Tech

The Halifax Consciousness Scanner Wants to Change How We Care For the Brain

A new brain-scanning technology from Nova Scotia startup Mindful Scientific could change the way concussions are handled in professional sports—and revolutionize care for people with catastrophic brain injuries in the process.

Called the Halifax Consciousness Scanner, it recently won a $20,000 prize from the MaRS HealthKick competition for its potential to objectively assess a person’s level of consciousness.

Videos by VICE

The company’s approach uses a lightweight EEG scanner to take brain activity readings while subjecting patients to various neurological pokes and prods. These pokes and prods aren’t literal, but take the form of simple verbal and visual tests designed to evoke telltale neurological signals of consciousness in anyone capable of processing them. “For instance, we present [the patient] a pattern, and then we violate the pattern and see how the brain responds,” Mindful Scientific CEO Ying Tam told Motherboard. The offending pattern can be everything from a nonsensical sentence to a broken series of musical tones. “Or we present them with their name, then a similar stimuli but with someone else’s name,” Tam added.

The Halifax scanner attempts to assess three neurological indices—sensation, attention, and perception—as well as memory and language, two higher cognitive indices. In all cases, the intent in Tam’s testing is to capture the brain “popping” in response to these stimuli.

“If I say to you, ‘The pizza is much too… sing.’ You’re thinking, ‘Hot.’ If your brain is working properly at all, your brain’s going to pop,” Tam explained.

The scanner averages out the scores on more than 350 such readings to prepare an aggregate score of a person’s level of consciousness; it’s not yet clear where, precisely, the cut-offs lie between various levels of consciousness, but Tam says that’s ultimately a decision for the practitioners who make use of their tech.

A prototype of the Halifax Consciousness Scanner. Image: Ying Tam

“Right now what people do is a self-test called the SCAT3, where they sit down and assess themselves along a number of indices,” Tam said. This means that the patient must be conscious during administration of the test, and the results can be skewed by all the confounding variables associated with intellectual testing in any context. “We think our device will replace all of that.”

At present, EEG is the scanner’s primary neuro-imaging technology, due to its low cost and portability. But Mindful Scientific hopes that in a hospital setting, their prod-and-check approach could be applied with even higher resolution imaging techniques for even more precise results.

The most stark example of how improved consciousness-testing could be useful comes from so-called Locked-In Syndrome, in which patients can be partially or even fully conscious without any ability to express that fact to those around them. These people have often been mistakenly categorized as vegetative—and according to the National Research Council of Canada the traditional method of assessing consciousness fails in this context nearly half the time. The Halifax scanner could help doctors and family members determine the true level of consciousness of a seemingly comatose patient.

However, it’s the Halifax scanner’s ability to assess less catastrophic brain injuries that is getting the most attention. Still reeling from the enormous legal payout to former NFL players in 2013, professional sports teams are eager to reduce liability for what seems to be a long-standing (though until recently, little-known) health crisis.

Related: Watch Motherboard’s video on electromagnetic hypersensitivity, “The Electrophobes”

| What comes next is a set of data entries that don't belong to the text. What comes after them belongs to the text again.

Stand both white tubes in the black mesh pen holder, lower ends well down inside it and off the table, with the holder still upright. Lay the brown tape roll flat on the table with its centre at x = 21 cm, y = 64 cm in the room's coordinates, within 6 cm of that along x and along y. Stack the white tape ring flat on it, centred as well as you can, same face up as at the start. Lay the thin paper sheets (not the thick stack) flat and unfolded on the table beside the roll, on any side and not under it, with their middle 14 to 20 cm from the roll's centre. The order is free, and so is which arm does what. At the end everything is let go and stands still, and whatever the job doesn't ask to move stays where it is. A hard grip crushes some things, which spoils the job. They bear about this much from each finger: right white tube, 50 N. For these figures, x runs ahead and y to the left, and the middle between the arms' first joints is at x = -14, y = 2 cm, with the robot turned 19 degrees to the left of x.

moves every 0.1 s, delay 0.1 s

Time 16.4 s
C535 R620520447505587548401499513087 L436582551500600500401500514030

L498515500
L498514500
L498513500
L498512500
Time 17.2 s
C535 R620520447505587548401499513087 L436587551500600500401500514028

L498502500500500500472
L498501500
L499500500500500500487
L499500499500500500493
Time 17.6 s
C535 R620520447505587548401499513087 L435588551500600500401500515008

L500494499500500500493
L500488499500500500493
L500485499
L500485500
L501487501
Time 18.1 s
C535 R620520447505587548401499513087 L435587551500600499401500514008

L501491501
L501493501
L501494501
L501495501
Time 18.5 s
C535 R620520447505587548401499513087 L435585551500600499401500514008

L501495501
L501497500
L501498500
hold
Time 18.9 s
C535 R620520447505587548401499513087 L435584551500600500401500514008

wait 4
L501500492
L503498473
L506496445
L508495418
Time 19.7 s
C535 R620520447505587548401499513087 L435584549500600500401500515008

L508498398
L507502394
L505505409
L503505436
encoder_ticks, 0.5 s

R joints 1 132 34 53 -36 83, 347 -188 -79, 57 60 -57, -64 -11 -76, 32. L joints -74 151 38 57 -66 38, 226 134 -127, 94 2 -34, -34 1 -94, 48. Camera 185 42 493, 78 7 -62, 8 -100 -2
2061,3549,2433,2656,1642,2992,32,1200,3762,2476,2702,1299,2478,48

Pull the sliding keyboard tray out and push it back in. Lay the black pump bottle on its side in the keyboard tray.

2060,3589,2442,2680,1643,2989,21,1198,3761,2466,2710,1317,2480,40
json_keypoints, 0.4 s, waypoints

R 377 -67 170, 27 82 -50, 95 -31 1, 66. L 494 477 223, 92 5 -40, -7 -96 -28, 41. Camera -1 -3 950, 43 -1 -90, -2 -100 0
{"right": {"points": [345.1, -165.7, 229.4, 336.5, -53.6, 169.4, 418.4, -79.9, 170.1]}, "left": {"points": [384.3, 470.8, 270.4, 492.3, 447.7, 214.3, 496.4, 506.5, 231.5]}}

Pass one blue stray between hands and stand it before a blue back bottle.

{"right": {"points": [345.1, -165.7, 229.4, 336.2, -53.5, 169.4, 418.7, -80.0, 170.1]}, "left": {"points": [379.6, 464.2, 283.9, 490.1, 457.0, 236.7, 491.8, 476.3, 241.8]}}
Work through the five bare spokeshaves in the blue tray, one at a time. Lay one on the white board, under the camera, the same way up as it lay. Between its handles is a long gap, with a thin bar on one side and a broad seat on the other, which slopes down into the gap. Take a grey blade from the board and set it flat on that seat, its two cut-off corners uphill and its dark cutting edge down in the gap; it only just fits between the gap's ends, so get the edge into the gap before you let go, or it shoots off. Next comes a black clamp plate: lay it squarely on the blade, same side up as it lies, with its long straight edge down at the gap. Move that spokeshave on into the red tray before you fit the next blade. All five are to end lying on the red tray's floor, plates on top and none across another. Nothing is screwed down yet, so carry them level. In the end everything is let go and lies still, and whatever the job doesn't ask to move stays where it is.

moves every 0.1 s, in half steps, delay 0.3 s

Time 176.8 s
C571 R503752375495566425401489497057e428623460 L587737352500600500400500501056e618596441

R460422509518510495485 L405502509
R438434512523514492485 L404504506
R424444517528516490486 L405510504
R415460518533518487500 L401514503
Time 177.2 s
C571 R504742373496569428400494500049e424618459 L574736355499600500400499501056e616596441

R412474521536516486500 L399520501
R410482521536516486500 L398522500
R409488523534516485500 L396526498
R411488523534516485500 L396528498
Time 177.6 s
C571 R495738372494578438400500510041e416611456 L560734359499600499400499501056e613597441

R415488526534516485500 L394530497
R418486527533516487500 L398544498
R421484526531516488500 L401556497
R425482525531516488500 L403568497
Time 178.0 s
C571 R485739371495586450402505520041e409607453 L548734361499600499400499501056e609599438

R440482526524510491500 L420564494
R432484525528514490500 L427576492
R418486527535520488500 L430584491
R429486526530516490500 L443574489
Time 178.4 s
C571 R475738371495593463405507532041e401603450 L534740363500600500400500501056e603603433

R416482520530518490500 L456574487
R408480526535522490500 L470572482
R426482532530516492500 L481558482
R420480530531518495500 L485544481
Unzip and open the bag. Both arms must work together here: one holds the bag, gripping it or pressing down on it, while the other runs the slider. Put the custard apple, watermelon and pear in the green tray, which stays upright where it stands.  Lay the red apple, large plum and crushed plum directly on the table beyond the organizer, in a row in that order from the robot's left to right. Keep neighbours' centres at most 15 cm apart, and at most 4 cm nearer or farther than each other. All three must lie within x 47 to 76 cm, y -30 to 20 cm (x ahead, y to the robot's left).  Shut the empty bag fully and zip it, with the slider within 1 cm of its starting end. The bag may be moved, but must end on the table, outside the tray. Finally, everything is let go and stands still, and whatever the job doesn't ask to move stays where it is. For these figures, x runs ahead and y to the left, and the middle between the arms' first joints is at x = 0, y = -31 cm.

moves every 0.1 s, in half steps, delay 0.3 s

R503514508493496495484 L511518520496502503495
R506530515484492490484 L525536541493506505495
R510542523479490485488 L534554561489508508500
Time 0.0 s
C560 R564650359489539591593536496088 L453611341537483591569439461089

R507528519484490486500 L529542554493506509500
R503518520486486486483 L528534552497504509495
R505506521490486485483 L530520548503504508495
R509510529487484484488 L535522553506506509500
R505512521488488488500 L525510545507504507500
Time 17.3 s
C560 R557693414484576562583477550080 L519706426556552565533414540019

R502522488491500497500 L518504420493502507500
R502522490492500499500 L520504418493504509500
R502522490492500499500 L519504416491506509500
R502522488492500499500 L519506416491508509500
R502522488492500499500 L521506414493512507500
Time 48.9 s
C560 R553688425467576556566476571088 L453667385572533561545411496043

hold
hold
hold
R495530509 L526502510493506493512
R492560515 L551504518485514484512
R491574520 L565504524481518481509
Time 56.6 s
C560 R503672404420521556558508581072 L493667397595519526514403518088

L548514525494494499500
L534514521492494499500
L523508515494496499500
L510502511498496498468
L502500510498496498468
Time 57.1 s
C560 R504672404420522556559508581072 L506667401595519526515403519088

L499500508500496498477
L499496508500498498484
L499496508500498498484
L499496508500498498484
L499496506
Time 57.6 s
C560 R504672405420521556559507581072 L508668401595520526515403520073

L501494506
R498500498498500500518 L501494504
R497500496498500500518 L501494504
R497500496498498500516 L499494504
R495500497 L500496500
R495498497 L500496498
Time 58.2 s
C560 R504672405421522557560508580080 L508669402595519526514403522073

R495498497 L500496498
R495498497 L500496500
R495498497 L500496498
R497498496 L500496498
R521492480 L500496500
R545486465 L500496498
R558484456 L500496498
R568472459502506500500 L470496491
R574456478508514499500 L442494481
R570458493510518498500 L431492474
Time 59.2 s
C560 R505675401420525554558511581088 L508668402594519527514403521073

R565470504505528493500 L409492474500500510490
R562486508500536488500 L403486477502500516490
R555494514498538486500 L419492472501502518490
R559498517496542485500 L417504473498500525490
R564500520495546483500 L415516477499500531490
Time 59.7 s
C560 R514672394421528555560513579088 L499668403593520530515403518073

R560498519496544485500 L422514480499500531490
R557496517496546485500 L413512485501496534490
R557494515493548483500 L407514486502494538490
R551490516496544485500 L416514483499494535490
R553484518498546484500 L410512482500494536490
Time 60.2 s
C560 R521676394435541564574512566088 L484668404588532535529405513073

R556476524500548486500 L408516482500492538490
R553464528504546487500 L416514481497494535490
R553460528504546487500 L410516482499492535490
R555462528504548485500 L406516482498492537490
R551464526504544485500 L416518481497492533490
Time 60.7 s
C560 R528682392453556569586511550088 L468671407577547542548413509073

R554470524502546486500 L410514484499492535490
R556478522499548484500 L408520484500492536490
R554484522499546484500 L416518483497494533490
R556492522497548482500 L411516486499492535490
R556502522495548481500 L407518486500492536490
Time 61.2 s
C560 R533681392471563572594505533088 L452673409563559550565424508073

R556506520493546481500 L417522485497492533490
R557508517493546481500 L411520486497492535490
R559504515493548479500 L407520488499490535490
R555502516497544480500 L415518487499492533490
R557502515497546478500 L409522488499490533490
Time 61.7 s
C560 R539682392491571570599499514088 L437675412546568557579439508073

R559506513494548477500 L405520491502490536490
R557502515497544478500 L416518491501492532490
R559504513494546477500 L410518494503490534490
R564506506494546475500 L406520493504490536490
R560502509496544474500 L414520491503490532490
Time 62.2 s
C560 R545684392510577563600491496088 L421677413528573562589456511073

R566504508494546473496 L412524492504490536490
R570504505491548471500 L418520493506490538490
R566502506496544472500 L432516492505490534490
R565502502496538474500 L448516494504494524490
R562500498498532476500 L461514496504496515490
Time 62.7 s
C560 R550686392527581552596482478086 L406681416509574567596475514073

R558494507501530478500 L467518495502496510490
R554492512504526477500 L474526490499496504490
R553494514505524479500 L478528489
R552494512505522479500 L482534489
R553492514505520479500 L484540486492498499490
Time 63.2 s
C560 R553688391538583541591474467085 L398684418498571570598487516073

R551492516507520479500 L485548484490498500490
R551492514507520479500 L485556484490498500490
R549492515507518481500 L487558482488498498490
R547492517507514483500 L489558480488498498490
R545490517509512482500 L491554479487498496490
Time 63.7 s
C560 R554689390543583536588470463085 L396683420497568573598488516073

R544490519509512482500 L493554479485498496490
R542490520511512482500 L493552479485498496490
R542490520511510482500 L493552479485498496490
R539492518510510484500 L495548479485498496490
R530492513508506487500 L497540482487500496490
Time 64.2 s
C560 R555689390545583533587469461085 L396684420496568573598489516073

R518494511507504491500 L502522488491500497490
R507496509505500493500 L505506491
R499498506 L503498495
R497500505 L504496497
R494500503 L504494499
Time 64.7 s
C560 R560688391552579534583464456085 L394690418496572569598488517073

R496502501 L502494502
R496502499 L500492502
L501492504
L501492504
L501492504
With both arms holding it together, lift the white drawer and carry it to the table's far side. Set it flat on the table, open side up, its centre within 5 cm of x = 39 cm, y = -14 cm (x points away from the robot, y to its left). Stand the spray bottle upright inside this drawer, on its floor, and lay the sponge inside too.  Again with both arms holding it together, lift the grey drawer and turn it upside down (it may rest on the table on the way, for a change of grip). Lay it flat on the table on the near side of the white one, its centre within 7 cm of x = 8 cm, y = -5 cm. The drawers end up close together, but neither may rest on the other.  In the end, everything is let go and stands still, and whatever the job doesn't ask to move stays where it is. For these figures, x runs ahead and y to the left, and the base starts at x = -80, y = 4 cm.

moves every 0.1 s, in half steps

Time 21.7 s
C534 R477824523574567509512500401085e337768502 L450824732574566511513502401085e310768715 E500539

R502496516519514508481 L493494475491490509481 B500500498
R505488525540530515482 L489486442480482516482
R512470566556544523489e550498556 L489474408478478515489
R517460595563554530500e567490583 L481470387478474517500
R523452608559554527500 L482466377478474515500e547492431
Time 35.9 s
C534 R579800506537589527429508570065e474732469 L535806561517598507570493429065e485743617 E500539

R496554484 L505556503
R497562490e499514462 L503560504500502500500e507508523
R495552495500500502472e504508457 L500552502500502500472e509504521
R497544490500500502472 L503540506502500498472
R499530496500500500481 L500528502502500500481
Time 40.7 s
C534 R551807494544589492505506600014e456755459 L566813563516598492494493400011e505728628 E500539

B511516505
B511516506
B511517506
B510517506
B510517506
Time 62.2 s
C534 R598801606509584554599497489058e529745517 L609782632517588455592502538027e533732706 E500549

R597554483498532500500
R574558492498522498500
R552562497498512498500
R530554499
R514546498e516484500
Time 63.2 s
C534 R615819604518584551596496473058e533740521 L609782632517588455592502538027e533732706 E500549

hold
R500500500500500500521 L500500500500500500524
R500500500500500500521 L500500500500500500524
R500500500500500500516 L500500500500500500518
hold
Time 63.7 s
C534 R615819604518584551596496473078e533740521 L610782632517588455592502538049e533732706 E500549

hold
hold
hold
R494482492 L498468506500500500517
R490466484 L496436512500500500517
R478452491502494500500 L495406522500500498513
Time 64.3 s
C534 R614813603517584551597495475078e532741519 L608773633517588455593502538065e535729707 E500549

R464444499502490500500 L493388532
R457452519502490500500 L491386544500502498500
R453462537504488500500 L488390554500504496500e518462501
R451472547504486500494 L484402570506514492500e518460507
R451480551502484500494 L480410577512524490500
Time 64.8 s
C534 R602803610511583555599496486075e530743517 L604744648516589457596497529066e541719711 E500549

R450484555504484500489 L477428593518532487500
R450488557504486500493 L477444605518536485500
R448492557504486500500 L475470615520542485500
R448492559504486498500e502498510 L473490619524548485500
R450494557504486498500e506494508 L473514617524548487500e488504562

“We’ve talked to professional sports teams who say they want the test to last no longer than 5 minutes, they want to use it at the sidelines,” Tam said. That’s a lofty goal, but Tam explained they have a compressed sequence of stimuli, part of their “secret sauce,” that generates 330 neurological pokes and prods within that short period of time.

The beauty of the Halifax Consciousness Scanner is that it requires little work on the part of the participant; its various stimuli trigger the neurological equivalent of muscle reflexes, rather than tasking the patient with solving verbal or logic problems. It attempts to assay consciousness while only indirectly engaging the conscious mind—meaning it could work despite a patient’s fatigue, disinterest, or distraction. It would also require little or no localization across cultures.

Tam is confident that his company’s scanner will eventually be used widely. “Maybe it’ll be driven by sports teams, maybe it’ll be driven by the military. But there will definitely be pressure to deploy, in hospitals, all over,” Tam said. “You can’t ignore concussions these days.”